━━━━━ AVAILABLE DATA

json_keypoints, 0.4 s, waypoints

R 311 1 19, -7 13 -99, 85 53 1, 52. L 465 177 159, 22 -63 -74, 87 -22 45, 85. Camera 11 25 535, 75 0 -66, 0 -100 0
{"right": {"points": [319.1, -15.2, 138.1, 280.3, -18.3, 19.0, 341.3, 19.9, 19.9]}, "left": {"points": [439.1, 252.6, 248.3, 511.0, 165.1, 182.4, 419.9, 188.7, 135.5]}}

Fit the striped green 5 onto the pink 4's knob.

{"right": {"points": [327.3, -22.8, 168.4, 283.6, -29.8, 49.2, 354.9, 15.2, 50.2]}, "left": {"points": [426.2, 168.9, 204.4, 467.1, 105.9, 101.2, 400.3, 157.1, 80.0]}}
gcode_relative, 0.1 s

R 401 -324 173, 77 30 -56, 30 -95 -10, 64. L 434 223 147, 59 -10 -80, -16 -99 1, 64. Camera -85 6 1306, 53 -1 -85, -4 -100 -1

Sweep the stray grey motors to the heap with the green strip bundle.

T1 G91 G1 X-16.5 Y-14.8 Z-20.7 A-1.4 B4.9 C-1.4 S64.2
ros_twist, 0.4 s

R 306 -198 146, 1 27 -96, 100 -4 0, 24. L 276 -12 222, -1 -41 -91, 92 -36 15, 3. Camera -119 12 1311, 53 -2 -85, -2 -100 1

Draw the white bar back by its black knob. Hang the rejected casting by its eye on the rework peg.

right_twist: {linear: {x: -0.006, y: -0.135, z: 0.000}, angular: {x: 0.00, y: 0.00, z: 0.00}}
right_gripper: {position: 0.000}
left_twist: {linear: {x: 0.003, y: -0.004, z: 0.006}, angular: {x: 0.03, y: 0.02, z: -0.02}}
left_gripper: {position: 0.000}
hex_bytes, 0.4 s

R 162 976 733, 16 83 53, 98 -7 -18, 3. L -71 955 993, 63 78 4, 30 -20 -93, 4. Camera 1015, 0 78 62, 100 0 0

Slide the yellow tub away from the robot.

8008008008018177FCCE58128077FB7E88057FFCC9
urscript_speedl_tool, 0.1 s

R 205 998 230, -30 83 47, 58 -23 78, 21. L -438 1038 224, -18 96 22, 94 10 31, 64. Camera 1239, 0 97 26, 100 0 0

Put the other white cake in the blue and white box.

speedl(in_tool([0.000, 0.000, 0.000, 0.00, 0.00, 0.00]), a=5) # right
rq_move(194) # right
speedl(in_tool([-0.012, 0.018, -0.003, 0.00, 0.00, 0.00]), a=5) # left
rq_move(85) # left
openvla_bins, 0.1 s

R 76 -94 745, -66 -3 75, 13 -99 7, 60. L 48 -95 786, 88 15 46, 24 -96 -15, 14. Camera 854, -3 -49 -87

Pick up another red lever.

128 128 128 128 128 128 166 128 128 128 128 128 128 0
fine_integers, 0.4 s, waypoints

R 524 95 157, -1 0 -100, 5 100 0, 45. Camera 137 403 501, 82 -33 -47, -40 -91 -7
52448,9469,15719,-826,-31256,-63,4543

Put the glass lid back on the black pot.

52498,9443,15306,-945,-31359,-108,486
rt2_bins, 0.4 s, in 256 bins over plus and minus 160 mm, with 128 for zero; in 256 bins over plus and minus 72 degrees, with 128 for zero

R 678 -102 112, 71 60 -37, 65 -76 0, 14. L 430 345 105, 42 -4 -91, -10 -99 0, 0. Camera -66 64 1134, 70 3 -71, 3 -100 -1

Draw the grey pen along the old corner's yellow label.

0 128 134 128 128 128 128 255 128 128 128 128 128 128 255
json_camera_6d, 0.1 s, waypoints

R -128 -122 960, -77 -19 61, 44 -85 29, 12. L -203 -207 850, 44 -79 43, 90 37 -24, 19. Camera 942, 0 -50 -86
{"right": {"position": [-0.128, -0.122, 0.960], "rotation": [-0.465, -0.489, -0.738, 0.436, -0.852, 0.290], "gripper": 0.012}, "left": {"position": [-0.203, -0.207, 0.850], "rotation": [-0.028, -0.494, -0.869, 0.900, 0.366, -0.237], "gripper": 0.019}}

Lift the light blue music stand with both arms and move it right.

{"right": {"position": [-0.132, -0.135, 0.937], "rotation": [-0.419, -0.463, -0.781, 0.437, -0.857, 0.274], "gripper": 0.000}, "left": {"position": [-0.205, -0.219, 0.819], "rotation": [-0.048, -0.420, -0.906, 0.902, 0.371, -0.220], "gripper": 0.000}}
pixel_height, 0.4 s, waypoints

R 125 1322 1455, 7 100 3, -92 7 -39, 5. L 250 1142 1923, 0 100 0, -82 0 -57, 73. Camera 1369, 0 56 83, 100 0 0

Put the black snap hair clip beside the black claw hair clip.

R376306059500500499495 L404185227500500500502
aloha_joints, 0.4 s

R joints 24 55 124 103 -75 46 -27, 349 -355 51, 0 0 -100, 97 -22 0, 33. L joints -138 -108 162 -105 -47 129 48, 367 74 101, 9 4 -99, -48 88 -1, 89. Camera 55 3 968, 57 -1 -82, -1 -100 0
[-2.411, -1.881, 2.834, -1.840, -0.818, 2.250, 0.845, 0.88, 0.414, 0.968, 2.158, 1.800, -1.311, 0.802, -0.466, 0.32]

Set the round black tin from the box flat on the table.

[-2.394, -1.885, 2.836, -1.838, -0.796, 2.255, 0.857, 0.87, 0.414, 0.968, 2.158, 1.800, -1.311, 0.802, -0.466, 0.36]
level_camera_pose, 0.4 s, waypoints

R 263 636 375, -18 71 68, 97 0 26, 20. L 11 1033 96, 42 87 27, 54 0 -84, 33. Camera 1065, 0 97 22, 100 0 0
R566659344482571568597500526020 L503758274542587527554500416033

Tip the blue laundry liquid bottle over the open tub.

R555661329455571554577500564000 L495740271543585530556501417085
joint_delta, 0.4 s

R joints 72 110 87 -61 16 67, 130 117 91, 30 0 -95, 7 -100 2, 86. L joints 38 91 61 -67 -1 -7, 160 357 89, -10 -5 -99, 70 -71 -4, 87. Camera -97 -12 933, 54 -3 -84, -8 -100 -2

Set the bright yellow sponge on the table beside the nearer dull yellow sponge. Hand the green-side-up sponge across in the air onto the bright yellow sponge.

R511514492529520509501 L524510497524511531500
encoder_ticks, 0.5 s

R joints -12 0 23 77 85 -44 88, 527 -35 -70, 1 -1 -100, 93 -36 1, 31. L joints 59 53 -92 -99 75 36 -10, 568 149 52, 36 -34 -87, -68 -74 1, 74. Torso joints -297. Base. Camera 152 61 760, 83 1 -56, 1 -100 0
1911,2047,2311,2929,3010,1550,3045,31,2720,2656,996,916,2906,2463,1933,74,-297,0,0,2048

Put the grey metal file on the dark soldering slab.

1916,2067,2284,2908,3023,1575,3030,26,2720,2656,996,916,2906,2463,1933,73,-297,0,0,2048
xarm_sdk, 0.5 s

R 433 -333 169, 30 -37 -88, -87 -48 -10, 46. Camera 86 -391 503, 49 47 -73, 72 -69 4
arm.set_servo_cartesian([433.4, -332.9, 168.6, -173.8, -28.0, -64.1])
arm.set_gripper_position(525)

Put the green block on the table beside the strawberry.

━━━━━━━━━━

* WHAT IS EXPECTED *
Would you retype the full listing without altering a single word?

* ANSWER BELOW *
json_keypoints, 0.4 s, waypoints

R 311 1 19, -7 13 -99, 85 53 1, 52. L 465 177 159, 22 -63 -74, 87 -22 45, 85. Camera 11 25 535, 75 0 -66, 0 -100 0
{"right": {"points": [319.1, -15.2, 138.1, 280.3, -18.3, 19.0, 341.3, 19.9, 19.9]}, "left": {"points": [439.1, 252.6, 248.3, 511.0, 165.1, 182.4, 419.9, 188.7, 135.5]}}

Fit the striped green 5 onto the pink 4's knob.

{"right": {"points": [327.3, -22.8, 168.4, 283.6, -29.8, 49.2, 354.9, 15.2, 50.2]}, "left": {"points": [426.2, 168.9, 204.4, 467.1, 105.9, 101.2, 400.3, 157.1, 80.0]}}
gcode_relative, 0.1 s

R 401 -324 173, 77 30 -56, 30 -95 -10, 64. L 434 223 147, 59 -10 -80, -16 -99 1, 64. Camera -85 6 1306, 53 -1 -85, -4 -100 -1

Sweep the stray grey motors to the heap with the green strip bundle.

T1 G91 G1 X-16.5 Y-14.8 Z-20.7 A-1.4 B4.9 C-1.4 S64.2
ros_twist, 0.4 s

R 306 -198 146, 1 27 -96, 100 -4 0, 24. L 276 -12 222, -1 -41 -91, 92 -36 15, 3. Camera -119 12 1311, 53 -2 -85, -2 -100 1

Draw the white bar back by its black knob. Hang the rejected casting by its eye on the rework peg.

right_twist: {linear: {x: -0.006, y: -0.135, z: 0.000}, angular: {x: 0.00, y: 0.00, z: 0.00}}
right_gripper: {position: 0.000}
left_twist: {linear: {x: 0.003, y: -0.004, z: 0.006}, angular: {x: 0.03, y: 0.02, z: -0.02}}
left_gripper: {position: 0.000}
hex_bytes, 0.4 s

R 162 976 733, 16 83 53, 98 -7 -18, 3. L -71 955 993, 63 78 4, 30 -20 -93, 4. Camera 1015, 0 78 62, 100 0 0

Slide the yellow tub away from the robot.

8008008008018177FCCE58128077FB7E88057FFCC9
urscript_speedl_tool, 0.1 s

R 205 998 230, -30 83 47, 58 -23 78, 21. L -438 1038 224, -18 96 22, 94 10 31, 64. Camera 1239, 0 97 26, 100 0 0

Put the other white cake in the blue and white box.

speedl(in_tool([0.000, 0.000, 0.000, 0.00, 0.00, 0.00]), a=5) # right
rq_move(194) # right
speedl(in_tool([-0.012, 0.018, -0.003, 0.00, 0.00, 0.00]), a=5) # left
rq_move(85) # left
openvla_bins, 0.1 s

R 76 -94 745, -66 -3 75, 13 -99 7, 60. L 48 -95 786, 88 15 46, 24 -96 -15, 14. Camera 854, -3 -49 -87

Pick up another red lever.

128 128 128 128 128 128 166 128 128 128 128 128 128 0
fine_integers, 0.4 s, waypoints

R 524 95 157, -1 0 -100, 5 100 0, 45. Camera 137 403 501, 82 -33 -47, -40 -91 -7
52448,9469,15719,-826,-31256,-63,4543

Put the glass lid back on the black pot.

52498,9443,15306,-945,-31359,-108,486
rt2_bins, 0.4 s, in 256 bins over plus and minus 160 mm, with 128 for zero; in 256 bins over plus and minus 72 degrees, with 128 for zero

R 678 -102 112, 71 60 -37, 65 -76 0, 14. L 430 345 105, 42 -4 -91, -10 -99 0, 0. Camera -66 64 1134, 70 3 -71, 3 -100 -1

Draw the grey pen along the old corner's yellow label.

0 128 134 128 128 128 128 255 128 128 128 128 128 128 255
json_camera_6d, 0.1 s, waypoints

R -128 -122 960, -77 -19 61, 44 -85 29, 12. L -203 -207 850, 44 -79 43, 90 37 -24, 19. Camera 942, 0 -50 -86
{"right": {"position": [-0.128, -0.122, 0.960], "rotation": [-0.465, -0.489, -0.738, 0.436, -0.852, 0.290], "gripper": 0.012}, "left": {"position": [-0.203, -0.207, 0.850], "rotation": [-0.028, -0.494, -0.869, 0.900, 0.366, -0.237], "gripper": 0.019}}

Lift the light blue music stand with both arms and move it right.

{"right": {"position": [-0.132, -0.135, 0.937], "rotation": [-0.419, -0.463, -0.781, 0.437, -0.857, 0.274], "gripper": 0.000}, "left": {"position": [-0.205, -0.219, 0.819], "rotation": [-0.048, -0.420, -0.906, 0.902, 0.371, -0.220], "gripper": 0.000}}
pixel_height, 0.4 s, waypoints

R 125 1322 1455, 7 100 3, -92 7 -39, 5. L 250 1142 1923, 0 100 0, -82 0 -57, 73. Camera 1369, 0 56 83, 100 0 0

Put the black snap hair clip beside the black claw hair clip.

R376306059500500499495 L404185227500500500502
aloha_joints, 0.4 s

R joints 24 55 124 103 -75 46 -27, 349 -355 51, 0 0 -100, 97 -22 0, 33. L joints -138 -108 162 -105 -47 129 48, 367 74 101, 9 4 -99, -48 88 -1, 89. Camera 55 3 968, 57 -1 -82, -1 -100 0
[-2.411, -1.881, 2.834, -1.840, -0.818, 2.250, 0.845, 0.88, 0.414, 0.968, 2.158, 1.800, -1.311, 0.802, -0.466, 0.32]

Set the round black tin from the box flat on the table.

[-2.394, -1.885, 2.836, -1.838, -0.796, 2.255, 0.857, 0.87, 0.414, 0.968, 2.158, 1.800, -1.311, 0.802, -0.466, 0.36]
level_camera_pose, 0.4 s, waypoints

R 263 636 375, -18 71 68, 97 0 26, 20. L 11 1033 96, 42 87 27, 54 0 -84, 33. Camera 1065, 0 97 22, 100 0 0
R566659344482571568597500526020 L503758274542587527554500416033

Tip the blue laundry liquid bottle over the open tub.

R555661329455571554577500564000 L495740271543585530556501417085
joint_delta, 0.4 s

R joints 72 110 87 -61 16 67, 130 117 91, 30 0 -95, 7 -100 2, 86. L joints 38 91 61 -67 -1 -7, 160 357 89, -10 -5 -99, 70 -71 -4, 87. Camera -97 -12 933, 54 -3 -84, -8 -100 -2

Set the bright yellow sponge on the table beside the nearer dull yellow sponge. Hand the green-side-up sponge across in the air onto the bright yellow sponge.

R511514492529520509501 L524510497524511531500
encoder_ticks, 0.5 s

R joints -12 0 23 77 85 -44 88, 527 -35 -70, 1 -1 -100, 93 -36 1, 31. L joints 59 53 -92 -99 75 36 -10, 568 149 52, 36 -34 -87, -68 -74 1, 74. Torso joints -297. Base. Camera 152 61 760, 83 1 -56, 1 -100 0
1911,2047,2311,2929,3010,1550,3045,31,2720,2656,996,916,2906,2463,1933,74,-297,0,0,2048

Put the grey metal file on the dark soldering slab.

1916,2067,2284,2908,3023,1575,3030,26,2720,2656,996,916,2906,2463,1933,73,-297,0,0,2048
xarm_sdk, 0.5 s

R 433 -333 169, 30 -37 -88, -87 -48 -10, 46. Camera 86 -391 503, 49 47 -73, 72 -69 4
arm.set_servo_cartesian([433.4, -332.9, 168.6, -173.8, -28.0, -64.1])
arm.set_gripper_position(525)

Put the green block on the table beside the strawberry.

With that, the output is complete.